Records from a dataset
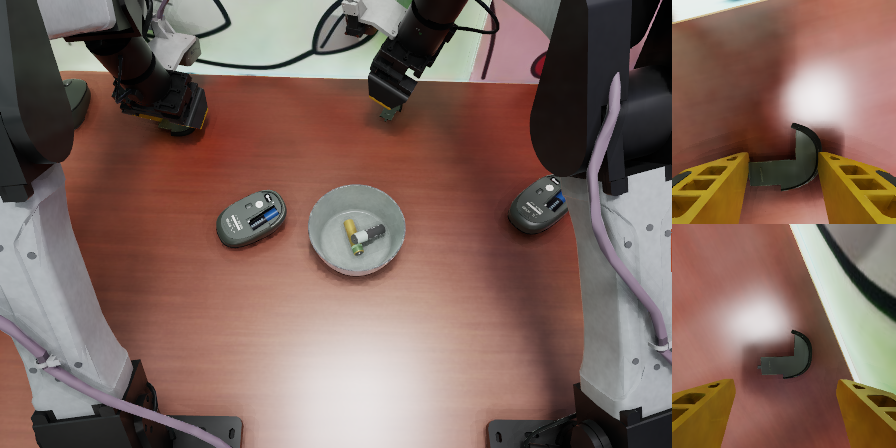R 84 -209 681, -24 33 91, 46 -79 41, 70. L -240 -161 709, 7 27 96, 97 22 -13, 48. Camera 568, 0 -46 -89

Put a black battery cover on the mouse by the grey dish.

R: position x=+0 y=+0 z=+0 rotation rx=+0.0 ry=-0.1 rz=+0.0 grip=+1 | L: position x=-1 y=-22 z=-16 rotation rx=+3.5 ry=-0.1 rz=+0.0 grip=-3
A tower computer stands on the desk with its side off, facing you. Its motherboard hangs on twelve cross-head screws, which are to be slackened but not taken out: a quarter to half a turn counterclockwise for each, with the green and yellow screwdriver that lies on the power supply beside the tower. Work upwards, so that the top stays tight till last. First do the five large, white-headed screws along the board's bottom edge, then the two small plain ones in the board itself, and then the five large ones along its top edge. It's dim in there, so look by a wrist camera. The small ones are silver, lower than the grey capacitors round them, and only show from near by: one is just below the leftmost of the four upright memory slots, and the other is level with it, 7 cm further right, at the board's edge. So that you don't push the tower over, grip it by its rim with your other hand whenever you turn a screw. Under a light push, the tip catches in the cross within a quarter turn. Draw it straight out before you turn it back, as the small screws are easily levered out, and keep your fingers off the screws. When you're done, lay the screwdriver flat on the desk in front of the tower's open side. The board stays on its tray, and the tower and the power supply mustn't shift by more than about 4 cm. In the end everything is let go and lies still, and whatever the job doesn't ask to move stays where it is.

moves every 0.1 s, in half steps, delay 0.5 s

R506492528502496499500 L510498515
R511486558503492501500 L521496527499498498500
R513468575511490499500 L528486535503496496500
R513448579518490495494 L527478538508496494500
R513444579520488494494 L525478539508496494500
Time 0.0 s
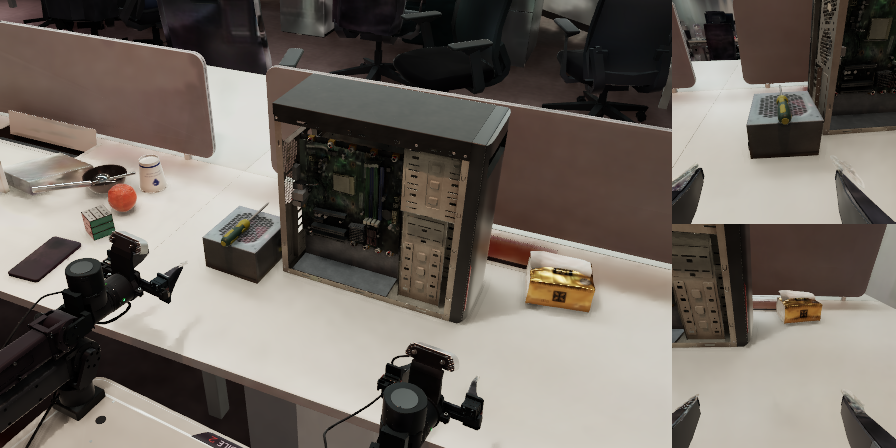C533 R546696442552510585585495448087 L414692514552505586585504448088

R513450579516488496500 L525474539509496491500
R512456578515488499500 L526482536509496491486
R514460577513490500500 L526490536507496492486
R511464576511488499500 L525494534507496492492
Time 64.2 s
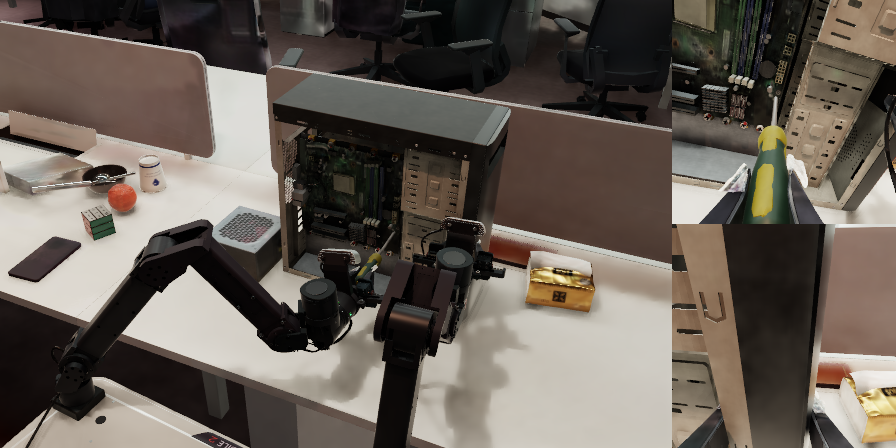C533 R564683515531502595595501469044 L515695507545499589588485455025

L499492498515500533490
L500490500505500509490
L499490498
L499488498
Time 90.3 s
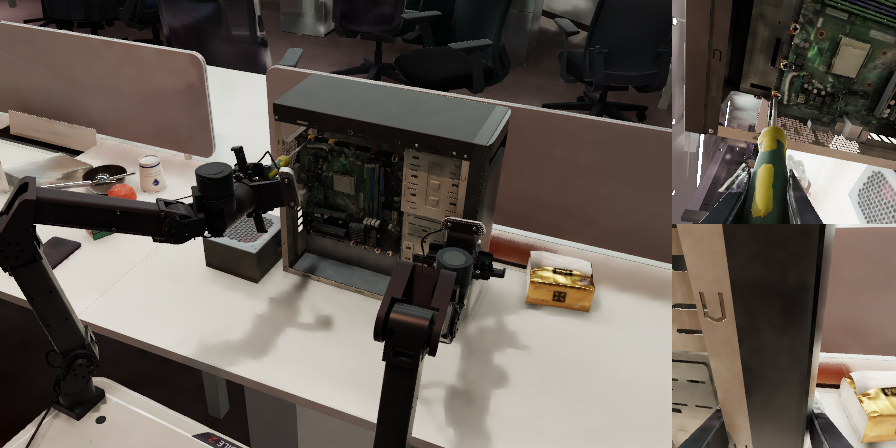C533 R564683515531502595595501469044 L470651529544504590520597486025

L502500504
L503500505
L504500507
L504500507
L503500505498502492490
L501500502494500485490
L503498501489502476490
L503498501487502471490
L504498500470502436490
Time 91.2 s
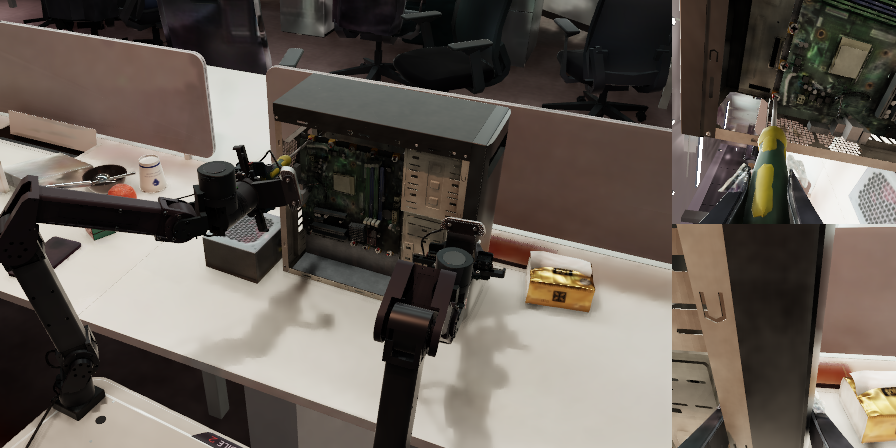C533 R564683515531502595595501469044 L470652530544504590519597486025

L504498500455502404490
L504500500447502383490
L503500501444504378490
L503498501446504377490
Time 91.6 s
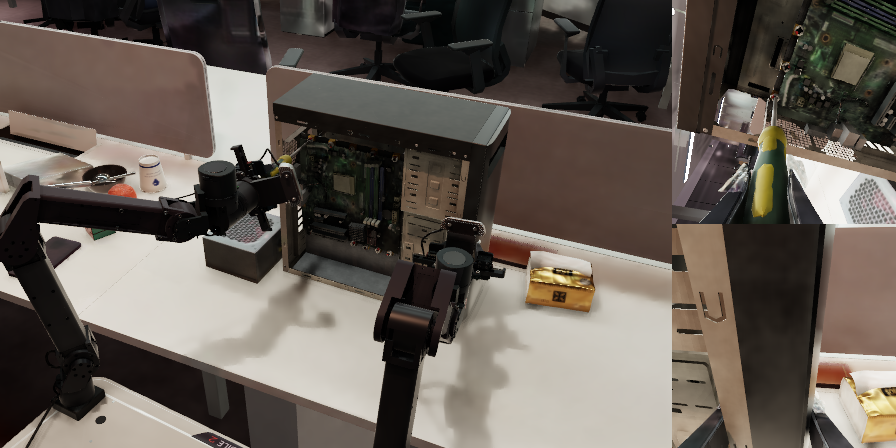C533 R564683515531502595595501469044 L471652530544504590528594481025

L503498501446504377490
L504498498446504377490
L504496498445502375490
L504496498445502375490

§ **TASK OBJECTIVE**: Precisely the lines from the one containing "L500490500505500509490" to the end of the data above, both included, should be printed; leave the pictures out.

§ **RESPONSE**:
L500490500505500509490
L499490498
L499488498
Time 90.3 s
C533 R564683515531502595595501469044 L470651529544504590520597486025

L502500504
L503500505
L504500507
L504500507
L503500505498502492490
L501500502494500485490
L503498501489502476490
L503498501487502471490
L504498500470502436490
Time 91.2 s
C533 R564683515531502595595501469044 L470652530544504590519597486025

L504498500455502404490
L504500500447502383490
L503500501444504378490
L503498501446504377490
Time 91.6 s
C533 R564683515531502595595501469044 L471652530544504590528594481025

L503498501446504377490
L504498498446504377490
L504496498445502375490
L504496498445502375490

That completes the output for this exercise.